I was stranded! And I couldn't believe my luck. The entire morning had been rush rush rush...and here I stand beside a man who had already rubbed me the wrong way on several occasions, yet he was still practically a stranger. Yes, I had seen him at other meetings throughout the past few months, and with each encounter I came away feeling that I would dearly love to get him alone one day and tell him exactly what I thought of him. Well, needless to say that old proverb of "Be careful what you wish for" popped into my mind, for here I stood with the most arrogant...and the most good looking man I had ever had the misfortune to run across.
It had been raining as I parked my car and ran into the fifteen-story building. The meeting was to start promptly at nine-o'clock. I nearly dropped my briefcase and my whole week of preparations to present. I panicked as I grabbed it and dashed into the building literally running across the lobby to catch the elevator. I felt like a drowned rat as I breathed a sigh of relief knowing that I would make it in time.
The elevator was crowded and seemed to crawl through each floor slower than what I remembered from this building...one, two, three...and finally stopping at the sixth floor leaving just me and one other person. I looked over and couldn't believe it was 'him'! 'Of all the luck' I thought to myself. It would have to be the one person I could not stand. As usual he had an arrogant air and I could feel myself bristling as a cat arching it's back. He acted as though I were not even there.
Suddenly, as the doors closed and the elevator started to move on its way up to the ninth floor....it jerked several times and finally stopped....no movement now at all. I know the sheer horror must have shown on my face. My eyes widened as I looked over at him. I could see the sudden alarm on his face as well
I hated elevators to begin with, actually I hated any type of confinement. I have always been this way and now I could feel myself shaking as I leaned against the metal wall and held onto the rail. He watched me and then spoke. His tone surprised me for he was not the egotistical and usual disgusting person as in the previous meetings. He showed genuine concern.
"I'm sure this is temporary. Things like this happen all the time." He tried to smile but it didn't quite reach through my fear.
"Ummmm do...do you think we should use the phone...you know...to call for help?"

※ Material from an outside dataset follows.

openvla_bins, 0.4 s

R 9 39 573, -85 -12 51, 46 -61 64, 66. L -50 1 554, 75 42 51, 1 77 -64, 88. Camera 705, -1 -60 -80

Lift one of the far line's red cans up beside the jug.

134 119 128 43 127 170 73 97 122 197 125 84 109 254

He continued to smile and said, "Yes, that's a good idea."
I held my briefcase even closer to me as if it could somehow save me from this situation. Instinctively I backed away from his closeness, although there really was not far to go in the confines of an elevator. He smiled at my discomfort of his nearness. I couldn't help but think...'If you only knew how I felt about you.' He was once again the 'take charge' guy as he attempted several times to use the phone that hung securely on the wall in the box. But for some reason it was not working. He tried and tried and slammed it down with a few expletives about "damn equipment".
He turned to look at me and calmed down a bit. "Guess we'll have to wait to be rescued."
I nodded at him and as he reached out to take my briefcase, I could feel myself physically shaking with tears threatening.
"My name is Lance," he said pointing to the top of the elevator..."Just like the name of this broken down piece of shit. I know I've seen you at meetings before but we've not been properly introduced." He smiled and suddenly he seemed like a totally different person than he did standing before an entire room of people expressing his opinions.
Although I couldn't quite smile, I took his extended hand... which was so strong and warm.
"Hi back...I'm Elaine."
He set my briefcase down beside of his and he could still see the fear and my discomfort.
"Afraid of elevators...or is it me?"
I was stunned at his question making me even more aware that he knew I had found him quite offensive in the past.
"I, ummm I...." What was wrong with me? I couldn't even seem to talk to the man. His effect on me was different from the past...or was it? For I had always found him attractive but then, I had never been quite 'this' close to him either. He had the most gorgeous looking eyes that made me want to melt. Yes, the elevator situation definitely had unnerved me, but not nearly as much as being this close to a man that I abhorred only to realize that the 'fine line' between not liking and liking someone had been so thin. I was attracted to him and never would admit it to myself.
When I looked back up into his eyes, it was if he could tell all the emotions that were going on within my head. His smile said a lot. What I didn't realize was that he too found me quite attractive...and he was looking at my trembling lips now. I would start to speak, and then stop. He took a step closer to me and reached out to hold me. I welcomed his arms for I was scared, but now, as he held me....everything felt 'right'. And I realized that the only real thing to be afraid of ....was myself....my feelings and what he brought out in me. My heart was beating faster and faster. I was still shaking, but not from fear. Did he know 'why' I was so nervous?
His arms continued to hold me and then I felt his hand rubbing up and down my back making me relax and welcome his touch. I had my eyes closed as I leaned against him never realizing that he was watching me in the reflective metal as he soothed and comforted me. He pulled me with him as he took several steps backward and leaned against the wall. I did not see his face ...but his hands began to move up and down my back...moving to my hips. I moved slightly as one hand began to play with my hair. Did I moan? Or was it my imagination?